6. Assortative mating.

Assortative mating is a nonrandom mating pattern where individuals with similar genotypes and/or phenotypes mate with one another more frequently than what would be expected under a random mating pattern. Researchers studying this topic collected data on eye colors of 204 Scandinavian men and their female partners. The table below summarizes the results.
Table 3.2.36. Eye color of male and female partners
Blue Brown Green Total
Blue 78 23 13 114
Brown 19 23 12 54
Green 11 9 16 36
Total 108 55 41 204
  1. What is the probability that a randomly chosen male respondent or his partner has blue eyes?
  2. What is the probability that a randomly chosen male respondent with blue eyes has a partner with blue eyes?
  3. What is the probability that a randomly chosen male respondent with brown eyes has a partner with blue eyes? What about the probability of a randomly chosen male respondent with green eyes having a partner with blue eyes?
  4. Does it appear that the eye colors of male respondents and their partners are independent? Explain your reasoning.

7. Drawing box plots.

After an introductory statistics course, 80% of students can successfully construct box plots. Of those who can construct box plots, 86% passed, while only 65% of those students who could not construct box plots passed.
  1. Construct a tree diagram of this scenario.
  2. Calculate the probability that a student is able to construct a box plot if it is known that he passed.
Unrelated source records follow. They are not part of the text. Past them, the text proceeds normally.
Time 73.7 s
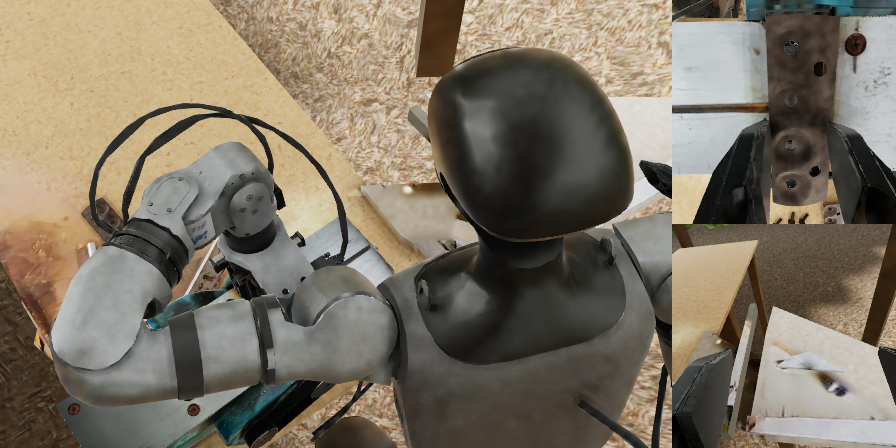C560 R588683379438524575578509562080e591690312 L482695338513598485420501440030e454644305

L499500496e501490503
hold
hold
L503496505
8. Predisposition for thrombosis.

A genetic test is used to determine if people have a predisposition for thrombosis, which is the formation of a blood clot inside a blood vessel that obstructs the flow of blood through the circulatory system. It is believed that 3% of people actually have this predisposition. The genetic test is 99% accurate if a person actually has the predisposition, meaning that the probability of a positive test result when a person actually has the predisposition is 0.99. The test is 98% accurate if a person does not have the predisposition. What is the probability that a randomly selected person who tests positive for the predisposition by the test actually has the predisposition?

9. It’s never lupus.

Lupus is a medical phenomenon where antibodies that are supposed to attack foreign cells to prevent infections instead see plasma proteins as foreign bodies, leading to a high risk of blood clotting. It is believed that 2% of the population suffer from this disease. The test is 98% accurate if a person actually has the disease. The test is 74% accurate if a person does not have the disease. There is a line from the Fox television show House that is often used after a patient tests positive for lupus: "It’s never lupus." Do you think there is truth to this statement? Use appropriate probabilities to support your answer.

10. Exit poll.

Edison Research gathered exit poll results from several sources for the Wisconsin recall election of Scott Walker. They found that 53% of the respondents voted in favor of Scott Walker. Additionally, they estimated that of those who did vote in favor for Scott Walker, 37% had a college degree, while 44% of those who voted against Scott Walker had a college degree. Suppose we randomly sampled a person who participated in the exit poll and found that he had a college degree. What is the probability that he voted in favor of Scott Walker?